The Organization Is the Bottleneck

Everyone is adopting AI coding tools. Engineers are writing code faster than ever. But are organizations actually delivering value faster? That’s not obvious.

I wrote Enabling Microservice Success with a big focus on engineering enablement, guardrails, automated testing, active ownership, and light touch governance. I didn’t know AI coding agents were coming, but it turns out that the practices that make microservices work long-term are exactly the foundations you need to make AI coding agents work too. If your organization is adopting these tools—and the evidence suggests we all are—the book covers how to build these foundations in detail.

I’m hearing very different experiences from different organizations, and what seems to make the difference is the level of maturity that the software engineering organization has. As the latest DORA report puts it, “AI’s primary role in software development is to amplify. It magnifies the strengths of high-performing organizations and the dysfunctions of struggling ones.”

A decade ago, I started building microservices at the Financial Times. It didn’t take long to realize that success wasn’t about the technology choices. Success was about getting the cultural and organizational setup right, because that’s what allows teams the autonomy to move fast. There’s no benefit to adopting microservices if your organization can only release code once a week: You’re paying the cost of a more complicated operational architecture but not benefiting from being able to ship changes frequently and with a high degree of confidence they won’t break something in some other part of your system.

The pattern with AI coding agents is strikingly similar. If you don’t have automated tests, or documentation, or CI/CD pipelines that support progressive delivery, you won’t succeed with microservices—and you won’t succeed with AI coding agents either. The organizations reporting the best results are the ones that already invested in the foundations.

Here are some of the specific parallels.

Guardrails matter. When we moved to microservices, we learned quickly that you can’t just tell teams to “do the right thing” and hope for the best. You have to build paved roads and guardrails that help people to do the right thing automatically, so that autonomy doesn’t become chaos. AI coding agents need exactly the same approach. An agent with access to your codebase and no constraints is an autonomous team with no guardrails: it will move fast, but not necessarily in the right direction. If you’ve already built those guardrails for your teams—coding standards enforced in CI, architectural decision records, templates for new services—you have a serious head start because those same artifacts become the constraints that keep agents on track.

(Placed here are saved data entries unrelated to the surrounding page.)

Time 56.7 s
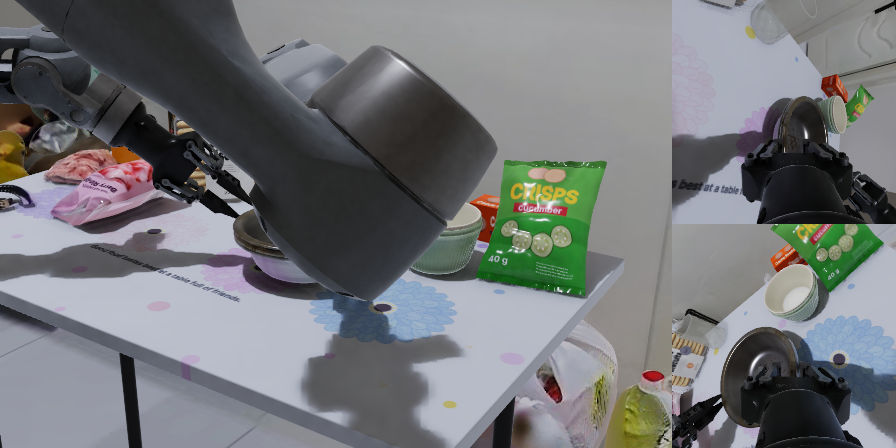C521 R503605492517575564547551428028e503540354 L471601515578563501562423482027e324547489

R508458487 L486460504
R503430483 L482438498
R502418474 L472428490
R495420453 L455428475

Your deployment pipeline is your best safety net. Automated tests, progressive rollouts, zero-downtime deploys—these are the practices that catch mistakes before they reach production, whether the code was written by a human or by an AI. Observability matters here too: You wouldn’t run a microservice without logs, metrics, and traces, so why would you merge code you didn’t write yourself without the ability to understand what changed and why? And independent deployability gives you independent reversibility—when an AI agent makes a bad change to one service, you can roll it back without unwinding six other things. If we’re shipping code three times as fast with the help of AI agents, all of this becomes even more important.

Engineering enablement is how you scale. Your platform team’s templates, libraries, and golden paths don’t just help developers: they become the constraints and context that make AI agents effective across your organization. The organizations that already invested in enablement are the ones finding it easiest to adopt AI coding tools. The ones that didn’t are finding that AI just amplifies the mess.